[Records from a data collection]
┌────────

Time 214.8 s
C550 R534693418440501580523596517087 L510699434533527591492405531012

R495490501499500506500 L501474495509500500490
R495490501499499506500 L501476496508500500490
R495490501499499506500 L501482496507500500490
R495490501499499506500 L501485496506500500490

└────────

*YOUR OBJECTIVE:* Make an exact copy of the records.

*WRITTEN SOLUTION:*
Time 214.8 s
C550 R534693418440501580523596517087 L510699434533527591492405531012

R495490501499500506500 L501474495509500500490
R495490501499499506500 L501476496508500500490
R495490501499499506500 L501482496507500500490
R495490501499499506500 L501485496506500500490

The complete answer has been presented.